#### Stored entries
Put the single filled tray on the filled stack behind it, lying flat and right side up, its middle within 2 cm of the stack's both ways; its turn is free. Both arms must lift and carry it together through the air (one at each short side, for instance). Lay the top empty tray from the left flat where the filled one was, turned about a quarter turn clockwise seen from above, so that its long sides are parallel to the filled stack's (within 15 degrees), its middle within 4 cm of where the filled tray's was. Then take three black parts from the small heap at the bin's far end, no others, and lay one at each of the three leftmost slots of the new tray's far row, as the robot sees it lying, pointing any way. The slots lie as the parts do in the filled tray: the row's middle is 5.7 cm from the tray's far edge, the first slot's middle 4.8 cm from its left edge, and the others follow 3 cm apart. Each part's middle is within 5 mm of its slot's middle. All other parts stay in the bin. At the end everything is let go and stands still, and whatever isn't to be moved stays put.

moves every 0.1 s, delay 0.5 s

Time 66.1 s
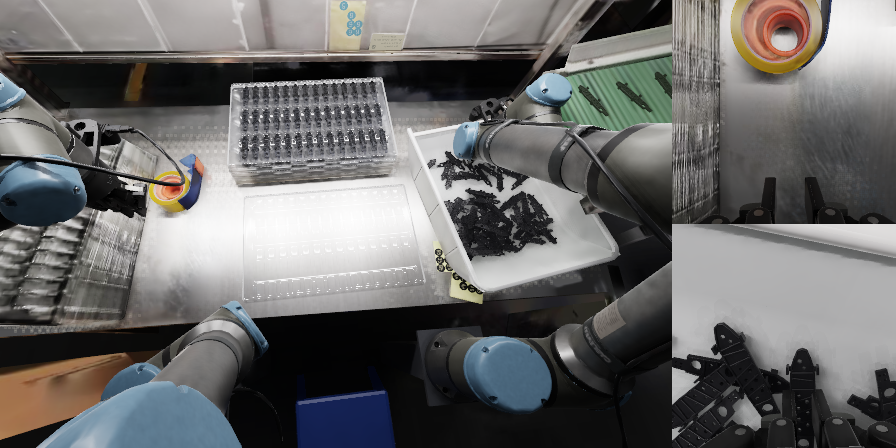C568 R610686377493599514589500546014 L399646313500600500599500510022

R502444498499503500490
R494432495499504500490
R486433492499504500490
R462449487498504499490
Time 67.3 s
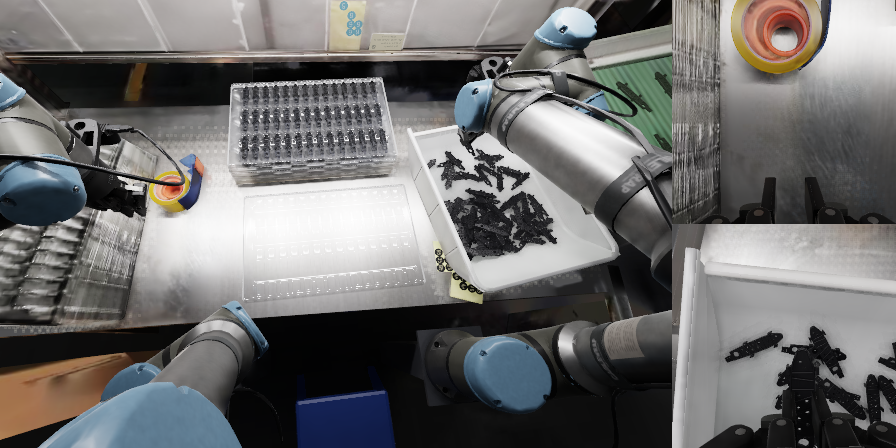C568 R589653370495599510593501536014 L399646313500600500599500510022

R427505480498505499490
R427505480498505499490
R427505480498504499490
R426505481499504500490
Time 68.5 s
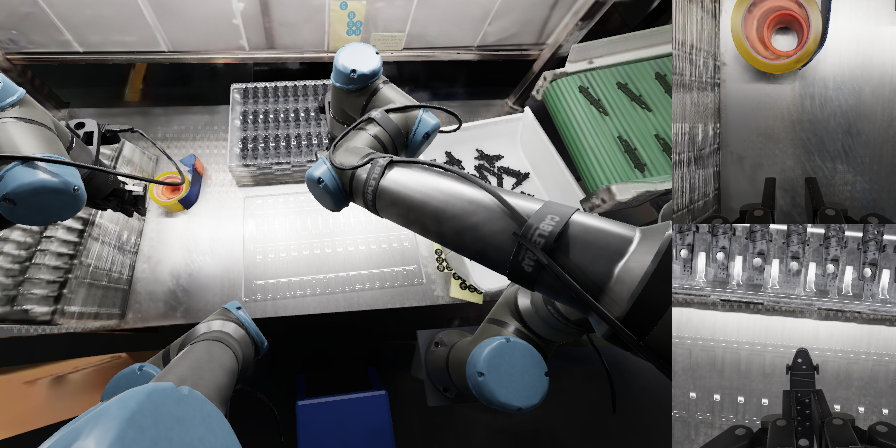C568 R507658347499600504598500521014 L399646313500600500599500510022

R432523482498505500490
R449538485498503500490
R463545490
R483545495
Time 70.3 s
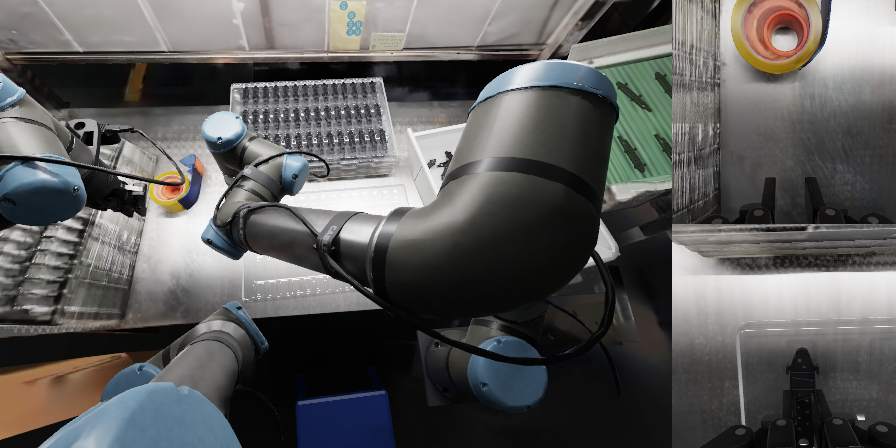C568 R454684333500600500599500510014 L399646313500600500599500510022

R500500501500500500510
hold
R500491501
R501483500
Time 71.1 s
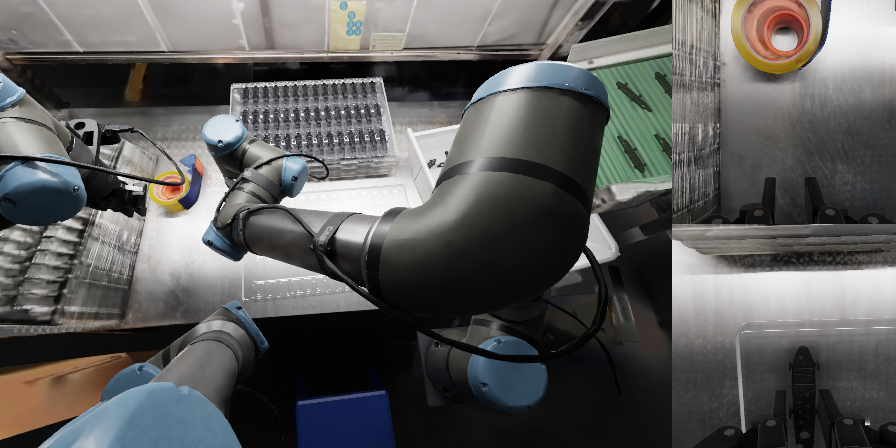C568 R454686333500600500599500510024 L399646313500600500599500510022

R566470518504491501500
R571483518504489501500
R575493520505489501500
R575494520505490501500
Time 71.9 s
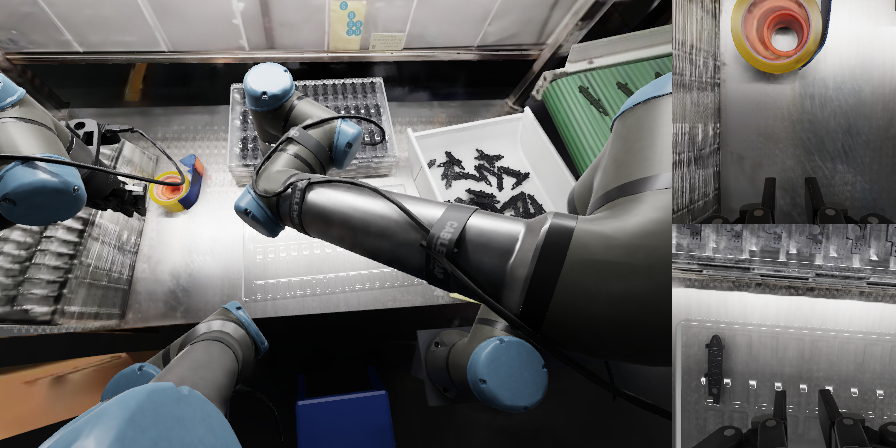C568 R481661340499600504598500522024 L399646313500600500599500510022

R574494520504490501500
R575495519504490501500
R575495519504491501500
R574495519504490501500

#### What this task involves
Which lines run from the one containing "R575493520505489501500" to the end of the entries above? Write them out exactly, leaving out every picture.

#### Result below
R575493520505489501500
R575494520505490501500
Time 71.9 s
C568 R481661340499600504598500522024 L399646313500600500599500510022

R574494520504490501500
R575495519504490501500
R575495519504491501500
R574495519504490501500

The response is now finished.